I have learnt that in the question of “Who am I writing for?”, I have to realise that I am writing for myself. It would be nice to be read by someone but the goal of my exertions is to engage in a sort of dialogue (in the Harold Bloom sense) with the writers I love and who have done me the tremendous honour and benefit of writing the books they have written. I am writing for them, to thank them, and to talk to them and their work. It is not necessary that I ever be read. It is necessary that I read and write well (writing being, after all, merely the completion and continuation of the process of reading).

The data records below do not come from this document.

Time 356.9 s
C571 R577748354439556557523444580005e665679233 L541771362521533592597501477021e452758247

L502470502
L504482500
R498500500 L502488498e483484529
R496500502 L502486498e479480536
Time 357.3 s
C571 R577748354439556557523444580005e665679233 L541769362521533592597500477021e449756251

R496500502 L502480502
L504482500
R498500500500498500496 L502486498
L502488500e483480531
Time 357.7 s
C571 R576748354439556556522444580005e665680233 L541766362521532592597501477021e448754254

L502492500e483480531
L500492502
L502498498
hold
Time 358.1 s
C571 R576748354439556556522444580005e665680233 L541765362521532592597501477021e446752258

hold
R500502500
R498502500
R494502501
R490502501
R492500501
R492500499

Before I resolved the question of “Who am I writing for?” I went through lengthy doldrums. I considered and planned on ways to kill myself. I imagined giving up everything, focusing on securing a career and never touching a book again. I remember the late nights and the physical and emotional pain. I recall wanting very seriously and very urgently to do away with myself. I recall crying as I wrote and wishing someone would help me achieve prose of a kind that would not dishonour everything I hold dear and that would not reveal me to have not only failed myself in this pursuit but also squandered my life as a whole and jeopardised my entire future. I recall panic attacks, heart palpitations and feeling that my body would shut itself down. I recall anguish, feelings of inferiority, hopelessness, despair.
I have learnt that burn-out is a very real phenomenon.
I have never worked as hard as I have done this year. I have never exerted myself to this extent. I have never before watched my body wither under the pall of an obscure but resonant dream. Now that I know what it takes to be a writer (that is, someone who writes—I don’t know how to be one who is paid to write), I know that it’s the only life I can aspire to and remain true to the deepest movements of my spirit.
I have learnt that I want to write another novel. But before that I want to spend this month revising my current manuscript in order to get it to the length and scope that I had originally intended.
I have learnt that writing is only pain. There is nothing else to it except the beauty that is paradoxically inherent to all genuine human suffering.
I have learnt that I can create something and be reservedly proud of it in spite of its flaws and my failings.